FIG. 14 illustrates inter-task queue operations in accordance with an embodiment. The following operations are performed for an ITQ:

- Spawn: this operation creates an ITQ and specifies inputs for task context creation.
- Submit (enqueue work item): this operation can be performed by any entity that has the ITQ reference (e.g., enqueues to a worker pool).
- Execute (consume work item): this operation executes the uTask and afterwards notifies that the item is consumed. If needed, it may create a task context (e.g., first invocation).
- Close (close entry): this operation signifies no more work items (uTasks) will be submitted.
- After-close (after all pending uTasks completed): this operation executes for the after-close callback attached to the ITQ after all uTasks are executed and all TaskContexts for this ITQ are cleaned up.

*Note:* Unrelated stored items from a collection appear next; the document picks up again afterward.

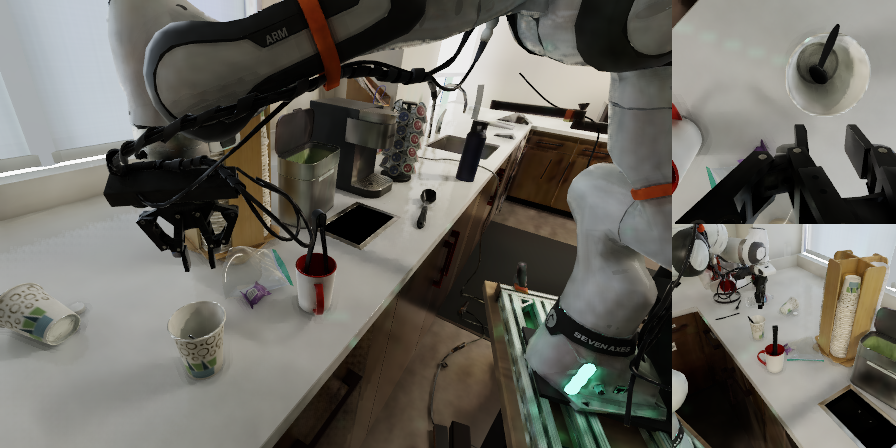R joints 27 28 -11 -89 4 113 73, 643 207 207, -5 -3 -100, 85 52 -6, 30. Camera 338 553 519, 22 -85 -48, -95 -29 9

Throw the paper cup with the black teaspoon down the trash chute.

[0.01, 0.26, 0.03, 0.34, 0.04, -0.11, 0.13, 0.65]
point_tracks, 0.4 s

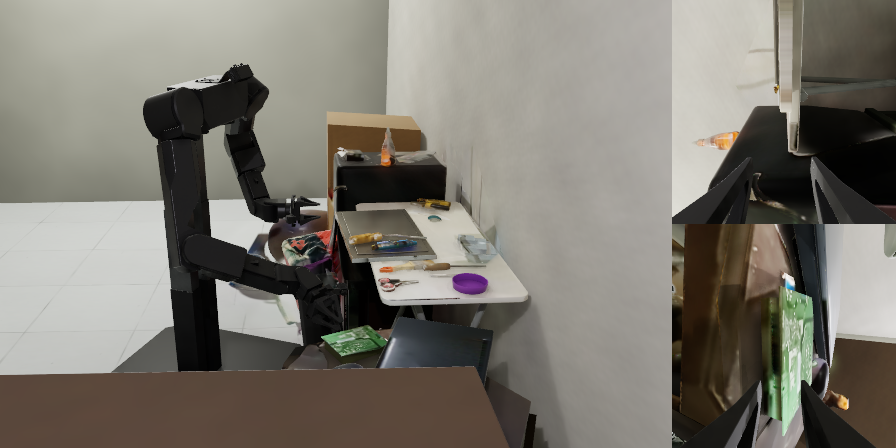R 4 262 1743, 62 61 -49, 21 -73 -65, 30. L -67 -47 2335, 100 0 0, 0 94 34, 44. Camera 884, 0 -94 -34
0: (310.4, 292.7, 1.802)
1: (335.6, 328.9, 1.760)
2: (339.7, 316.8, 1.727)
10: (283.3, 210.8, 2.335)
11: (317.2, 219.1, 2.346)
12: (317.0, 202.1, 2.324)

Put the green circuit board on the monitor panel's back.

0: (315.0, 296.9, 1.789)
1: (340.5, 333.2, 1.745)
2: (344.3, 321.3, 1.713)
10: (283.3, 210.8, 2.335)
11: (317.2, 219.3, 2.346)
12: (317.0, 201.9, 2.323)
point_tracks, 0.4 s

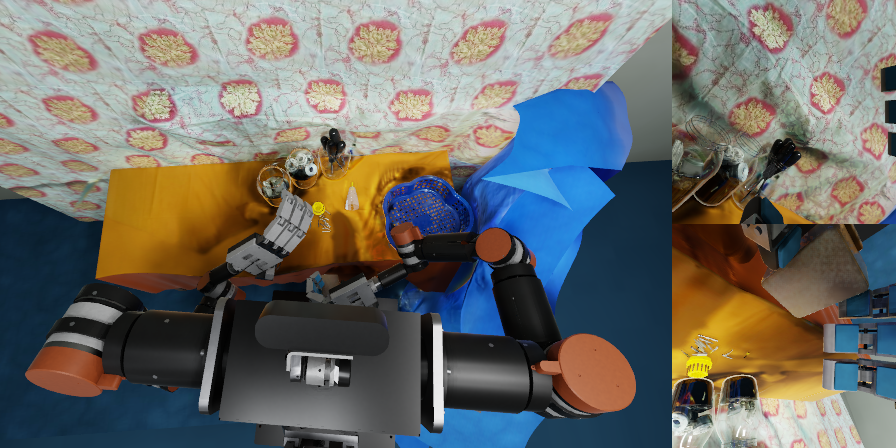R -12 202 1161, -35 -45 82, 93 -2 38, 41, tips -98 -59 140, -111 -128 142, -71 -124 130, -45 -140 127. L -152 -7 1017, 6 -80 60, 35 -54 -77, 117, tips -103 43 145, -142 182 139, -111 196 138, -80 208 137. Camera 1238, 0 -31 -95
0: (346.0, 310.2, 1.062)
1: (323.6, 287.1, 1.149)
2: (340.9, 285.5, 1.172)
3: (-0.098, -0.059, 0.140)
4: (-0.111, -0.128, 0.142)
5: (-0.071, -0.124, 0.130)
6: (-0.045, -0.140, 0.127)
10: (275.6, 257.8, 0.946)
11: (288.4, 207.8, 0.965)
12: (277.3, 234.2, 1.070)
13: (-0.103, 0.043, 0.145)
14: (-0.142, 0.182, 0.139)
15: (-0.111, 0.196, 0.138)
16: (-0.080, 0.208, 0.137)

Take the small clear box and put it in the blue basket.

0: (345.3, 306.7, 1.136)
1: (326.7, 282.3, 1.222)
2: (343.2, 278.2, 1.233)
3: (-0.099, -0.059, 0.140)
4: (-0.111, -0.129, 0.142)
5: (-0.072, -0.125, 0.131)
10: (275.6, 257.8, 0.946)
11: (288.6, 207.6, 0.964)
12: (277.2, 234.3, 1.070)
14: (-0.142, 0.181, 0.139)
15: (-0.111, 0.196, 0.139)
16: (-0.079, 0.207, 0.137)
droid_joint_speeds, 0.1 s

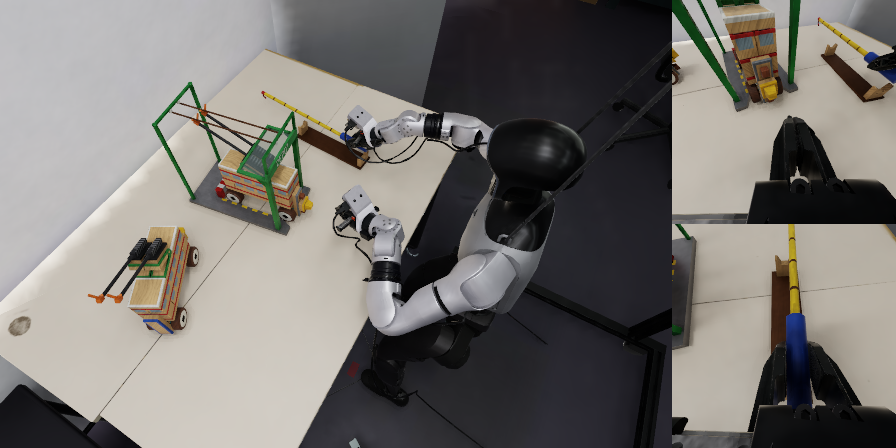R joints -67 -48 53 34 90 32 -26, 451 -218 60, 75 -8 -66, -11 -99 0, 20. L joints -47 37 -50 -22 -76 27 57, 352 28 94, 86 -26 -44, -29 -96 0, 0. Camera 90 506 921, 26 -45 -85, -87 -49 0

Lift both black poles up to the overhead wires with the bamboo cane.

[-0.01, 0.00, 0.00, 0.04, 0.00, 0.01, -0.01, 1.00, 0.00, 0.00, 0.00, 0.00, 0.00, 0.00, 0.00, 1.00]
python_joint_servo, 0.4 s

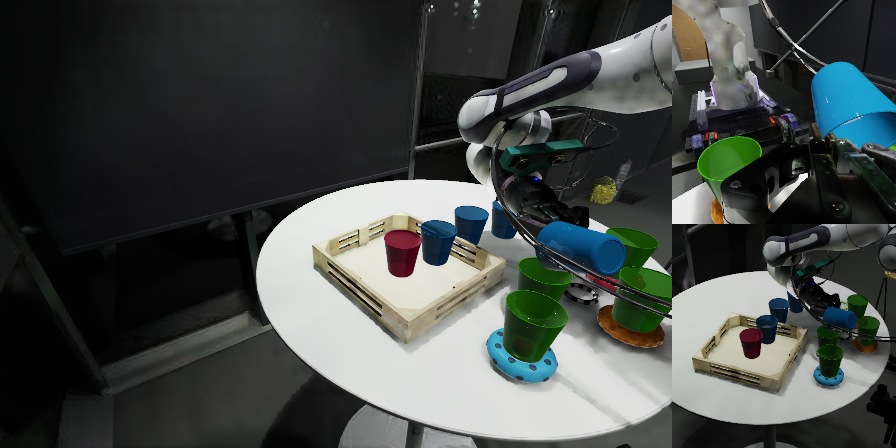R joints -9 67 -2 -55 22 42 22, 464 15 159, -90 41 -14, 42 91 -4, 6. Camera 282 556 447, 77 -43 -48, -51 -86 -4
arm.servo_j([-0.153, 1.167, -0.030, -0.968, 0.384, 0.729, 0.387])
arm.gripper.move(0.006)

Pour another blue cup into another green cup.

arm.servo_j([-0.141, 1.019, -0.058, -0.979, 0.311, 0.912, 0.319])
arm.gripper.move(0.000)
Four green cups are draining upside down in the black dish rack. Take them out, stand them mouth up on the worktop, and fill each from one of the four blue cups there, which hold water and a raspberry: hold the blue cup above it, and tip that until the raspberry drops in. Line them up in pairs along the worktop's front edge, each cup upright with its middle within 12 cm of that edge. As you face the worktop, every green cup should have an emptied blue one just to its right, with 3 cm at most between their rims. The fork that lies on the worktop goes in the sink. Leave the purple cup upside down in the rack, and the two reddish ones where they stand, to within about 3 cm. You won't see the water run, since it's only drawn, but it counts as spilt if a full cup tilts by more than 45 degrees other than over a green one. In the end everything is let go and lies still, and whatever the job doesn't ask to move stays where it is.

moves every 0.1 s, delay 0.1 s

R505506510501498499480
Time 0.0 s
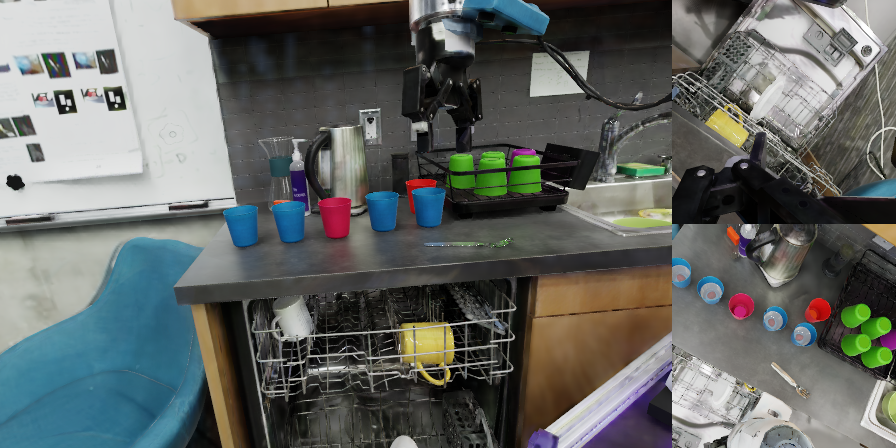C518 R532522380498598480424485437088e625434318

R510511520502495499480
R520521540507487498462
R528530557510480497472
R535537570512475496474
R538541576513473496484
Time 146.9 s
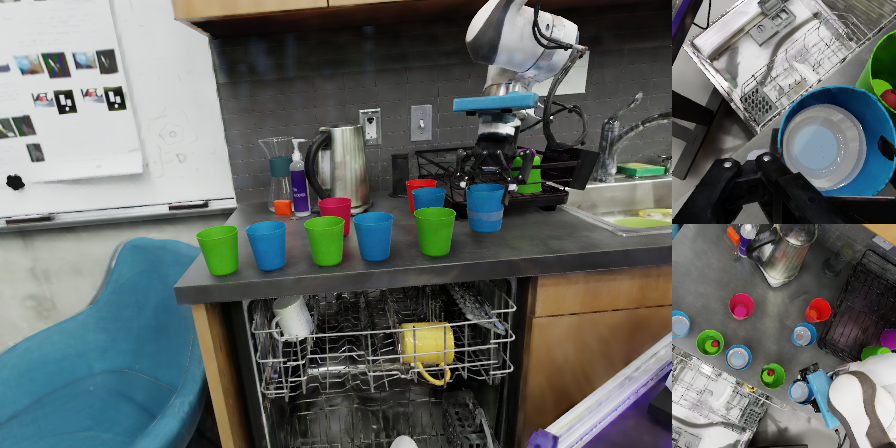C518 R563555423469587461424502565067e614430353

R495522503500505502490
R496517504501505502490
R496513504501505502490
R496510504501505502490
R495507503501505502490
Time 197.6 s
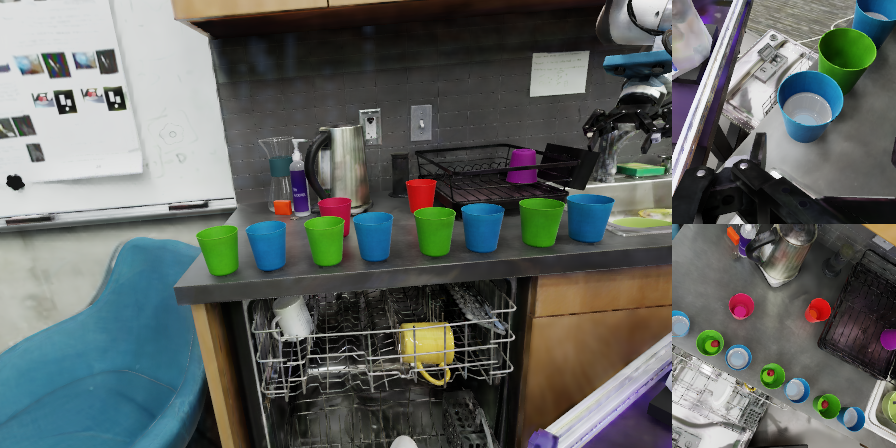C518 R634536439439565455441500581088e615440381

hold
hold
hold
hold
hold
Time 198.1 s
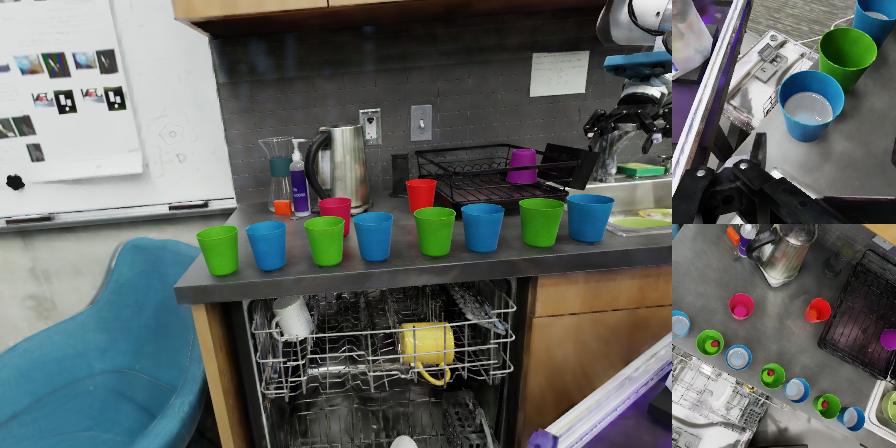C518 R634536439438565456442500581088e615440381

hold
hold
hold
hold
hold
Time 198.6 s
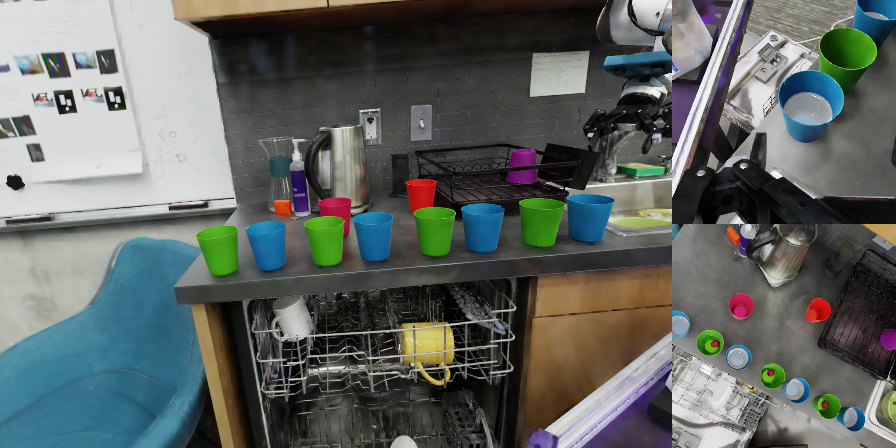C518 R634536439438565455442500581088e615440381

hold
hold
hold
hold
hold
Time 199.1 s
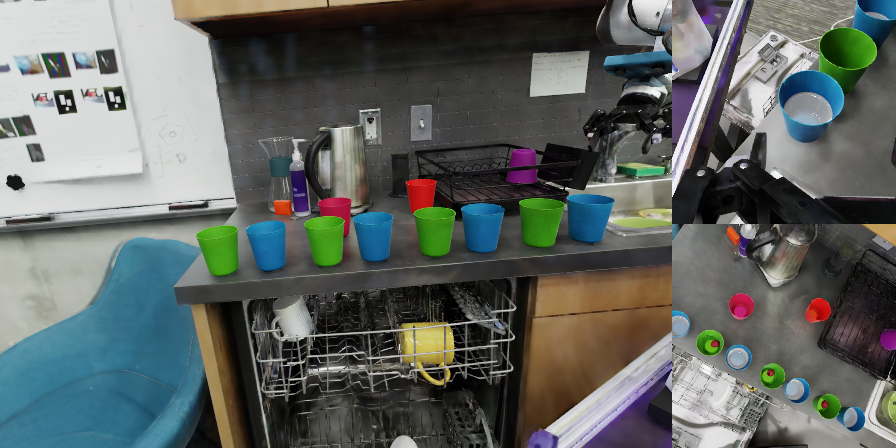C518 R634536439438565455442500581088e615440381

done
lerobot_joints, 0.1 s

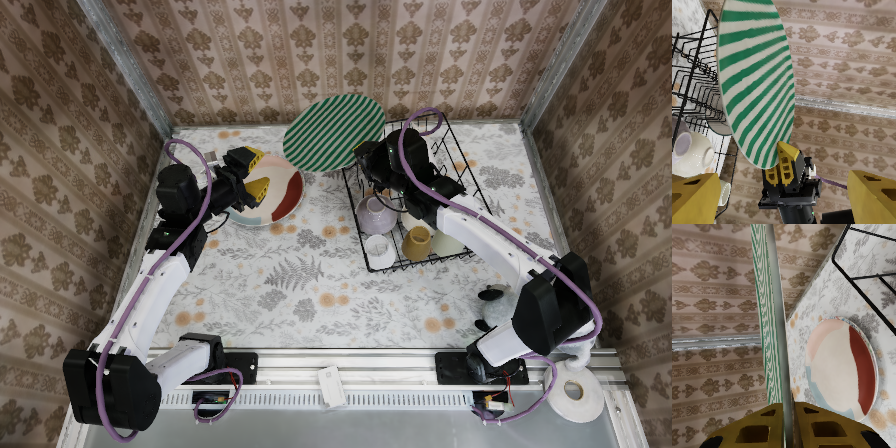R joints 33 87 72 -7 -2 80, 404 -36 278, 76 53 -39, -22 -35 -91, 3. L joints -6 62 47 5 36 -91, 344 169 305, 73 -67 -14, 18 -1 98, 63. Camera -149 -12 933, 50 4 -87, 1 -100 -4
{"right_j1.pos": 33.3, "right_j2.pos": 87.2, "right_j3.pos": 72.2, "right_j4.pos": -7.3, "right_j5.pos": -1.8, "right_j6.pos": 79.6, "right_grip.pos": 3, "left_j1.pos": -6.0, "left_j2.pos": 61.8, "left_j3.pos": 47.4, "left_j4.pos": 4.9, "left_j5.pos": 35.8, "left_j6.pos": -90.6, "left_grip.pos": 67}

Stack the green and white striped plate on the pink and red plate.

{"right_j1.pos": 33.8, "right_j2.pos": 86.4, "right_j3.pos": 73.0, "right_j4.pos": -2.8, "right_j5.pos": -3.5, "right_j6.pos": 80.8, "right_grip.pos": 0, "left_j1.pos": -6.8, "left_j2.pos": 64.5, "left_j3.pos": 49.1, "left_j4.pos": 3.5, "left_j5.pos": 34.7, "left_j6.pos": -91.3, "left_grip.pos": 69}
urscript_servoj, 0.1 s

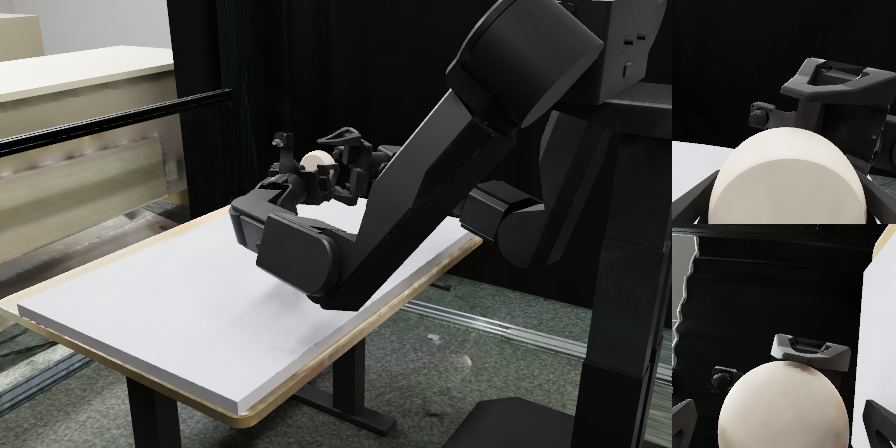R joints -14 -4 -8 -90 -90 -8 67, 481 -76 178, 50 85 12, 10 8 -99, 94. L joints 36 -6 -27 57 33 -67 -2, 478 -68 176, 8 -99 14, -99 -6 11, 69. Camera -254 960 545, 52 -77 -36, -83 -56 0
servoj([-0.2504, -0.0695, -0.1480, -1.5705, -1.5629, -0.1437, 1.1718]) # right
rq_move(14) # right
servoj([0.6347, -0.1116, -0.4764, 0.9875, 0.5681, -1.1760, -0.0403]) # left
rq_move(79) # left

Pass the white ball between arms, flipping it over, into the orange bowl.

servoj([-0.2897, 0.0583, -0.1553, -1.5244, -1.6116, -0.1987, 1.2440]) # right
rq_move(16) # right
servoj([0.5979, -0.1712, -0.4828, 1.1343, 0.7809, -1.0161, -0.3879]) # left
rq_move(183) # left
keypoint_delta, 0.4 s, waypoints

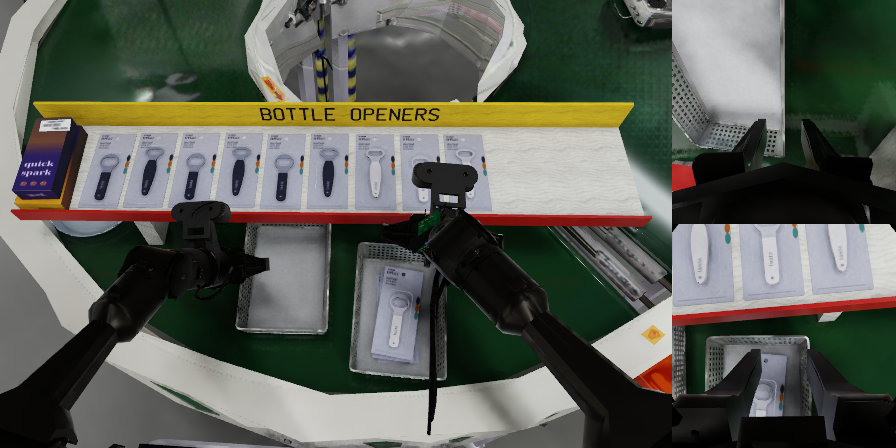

In the example shown in FIG. 14, the spawn operation creates an ITQ, and multiple submit operations enqueue work items for execution. The submit operations are asynchronous. In some embodiments, there is a submit operation for each uTask. There are also multiple execute operations, which can be executed out of order. Each execute operation corresponds to a uTask. An execute operation can result in work being performed by a worker thread on an eNode or a cNode, depending on whether the plan is offloaded or onloaded or whether the task is executed by a foreground thread. The close operation must be after all submit operations but can be before some execute operations. The after-close operation must be after all execute operations have been completed.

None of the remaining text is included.